Он знал: эта тысяча долларов повторит судьбу предыдущих — утечет словно вода сквозь пальцы. Оставалось лишь надеяться, что отцу хватит здравомыслия обеспечить себя всем необходимым, прежде чем помогать бедолагам, еще более нищим, чем он сам.

— Ты хороший сын, — благодарно улыбнулся Джеймс и положил конверт на стол. — Теперь я многим смогу помочь.

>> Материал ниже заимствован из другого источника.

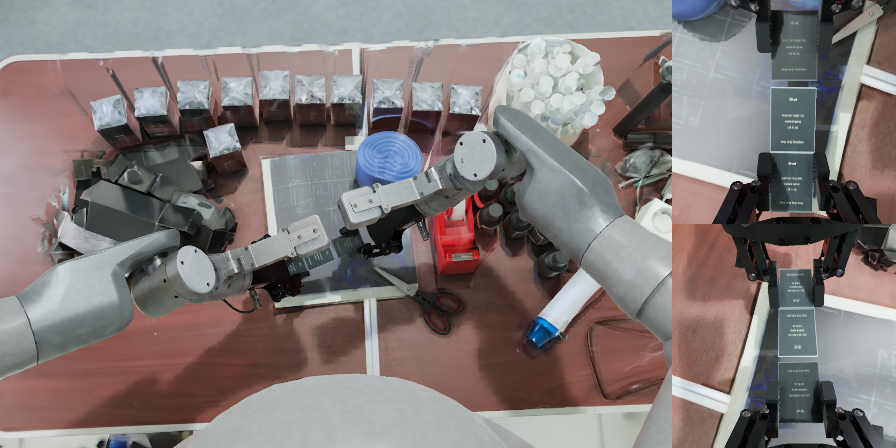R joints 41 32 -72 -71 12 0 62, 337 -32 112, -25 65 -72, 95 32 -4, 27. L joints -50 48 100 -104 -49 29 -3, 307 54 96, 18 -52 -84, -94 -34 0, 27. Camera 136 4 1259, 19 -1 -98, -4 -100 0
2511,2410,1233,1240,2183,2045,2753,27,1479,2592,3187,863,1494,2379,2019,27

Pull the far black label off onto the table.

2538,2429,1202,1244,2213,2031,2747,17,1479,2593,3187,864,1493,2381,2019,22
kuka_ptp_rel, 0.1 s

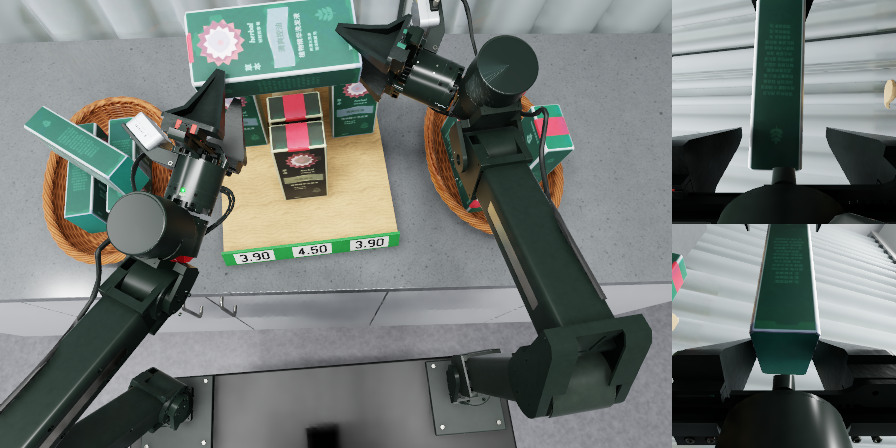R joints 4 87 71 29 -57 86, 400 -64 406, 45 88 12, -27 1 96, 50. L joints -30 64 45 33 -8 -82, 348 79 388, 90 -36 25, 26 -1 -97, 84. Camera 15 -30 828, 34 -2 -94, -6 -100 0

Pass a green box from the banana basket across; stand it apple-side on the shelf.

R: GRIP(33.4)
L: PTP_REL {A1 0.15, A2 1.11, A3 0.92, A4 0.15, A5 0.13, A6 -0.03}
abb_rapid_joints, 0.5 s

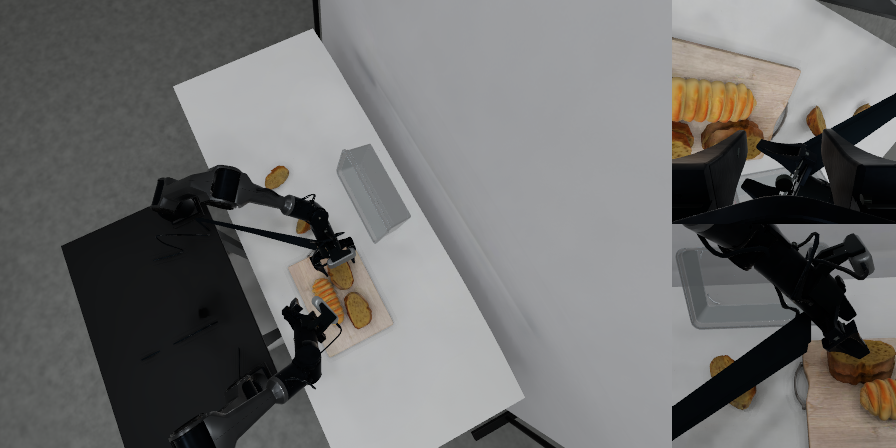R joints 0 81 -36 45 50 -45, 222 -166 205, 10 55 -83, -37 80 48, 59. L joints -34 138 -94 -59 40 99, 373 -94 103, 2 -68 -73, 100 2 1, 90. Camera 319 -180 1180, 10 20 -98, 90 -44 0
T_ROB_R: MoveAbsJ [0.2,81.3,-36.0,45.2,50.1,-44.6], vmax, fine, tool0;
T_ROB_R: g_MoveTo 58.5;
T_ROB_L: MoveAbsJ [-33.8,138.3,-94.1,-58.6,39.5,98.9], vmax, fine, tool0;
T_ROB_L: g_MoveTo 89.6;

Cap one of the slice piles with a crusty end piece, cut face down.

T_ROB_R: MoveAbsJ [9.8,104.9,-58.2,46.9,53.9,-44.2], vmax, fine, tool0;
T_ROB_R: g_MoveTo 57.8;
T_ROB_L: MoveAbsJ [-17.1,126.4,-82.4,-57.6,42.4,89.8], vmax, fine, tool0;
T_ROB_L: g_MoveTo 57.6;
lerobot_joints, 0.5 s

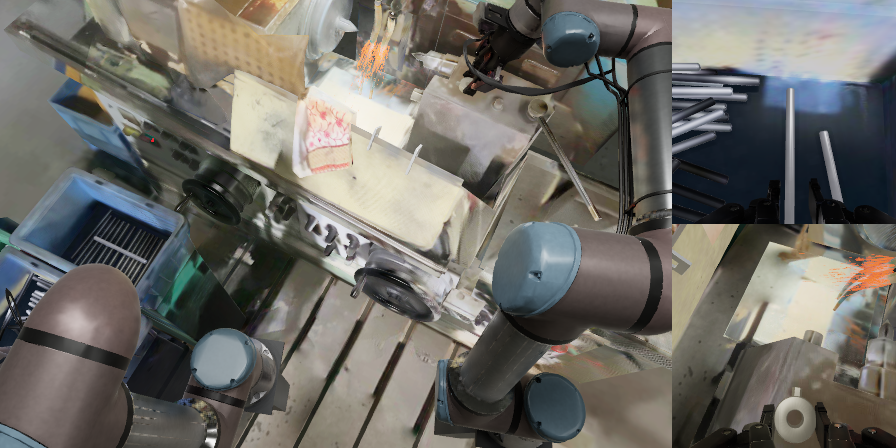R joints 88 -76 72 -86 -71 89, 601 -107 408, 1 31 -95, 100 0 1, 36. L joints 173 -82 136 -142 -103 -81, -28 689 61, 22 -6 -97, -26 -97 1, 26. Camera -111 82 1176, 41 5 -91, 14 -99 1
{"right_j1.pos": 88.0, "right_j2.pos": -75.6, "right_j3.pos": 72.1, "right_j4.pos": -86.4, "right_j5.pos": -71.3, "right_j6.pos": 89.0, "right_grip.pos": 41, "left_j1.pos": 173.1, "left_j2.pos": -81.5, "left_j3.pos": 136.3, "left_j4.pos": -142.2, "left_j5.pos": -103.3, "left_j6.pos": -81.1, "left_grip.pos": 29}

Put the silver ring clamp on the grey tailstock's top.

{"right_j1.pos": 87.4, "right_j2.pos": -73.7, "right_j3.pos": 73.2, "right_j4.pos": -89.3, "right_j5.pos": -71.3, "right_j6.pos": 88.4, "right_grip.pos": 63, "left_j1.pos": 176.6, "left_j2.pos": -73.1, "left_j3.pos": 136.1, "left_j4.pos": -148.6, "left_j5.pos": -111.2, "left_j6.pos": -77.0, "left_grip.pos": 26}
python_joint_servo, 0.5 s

Дейв тяжело сглотнул; во рту у него стоял вкус пепла. Так он и знал: у старого дуралея одно на уме — как бы кому помочь! Сосчитав до десяти, он ответил сдавленным, но относительно спокойным голосом:

— Да… конечно. Конечно.

Спорить с ним бесполезно, сказал себе Дейв. Лучше просто забыть. И заняться чем-нибудь другим.

— Знаешь, папа, давай-ка я починю крыльцо, пока не стемнело.

— Дэвид, ты же не работать сюда приехал! — откликнулся отец, аккуратно сворачивая новую рубашку.

— Но я хочу поработать, — возразил Дейв. Лучше, думал он, вымещать свою злость и досаду на проклятой ступеньке, чем на отце. — На заднем дворе есть доски?

— Должны быть. Там всегда что-то есть.

— А я привез с собой инструменты. Джеймс встал, вытирая руки о джинсы.

— Добрый ты у меня, сынок. — Обогнув стол, он похлопал Дейва по плечу. — Правда, ты очень добрый.

Дейв промолчал. В каждую свою поездку к отцу он страдал от смешанных чувств; жалкая хижина вызывала в нем удивительное ощущение мира и покоя, словно все беды этого мира отступали куда-то в неведомую даль, — но в то же время при мысли о том, как неразумно и нерасчетливо отец сорит деньгами, его охватывал гнев.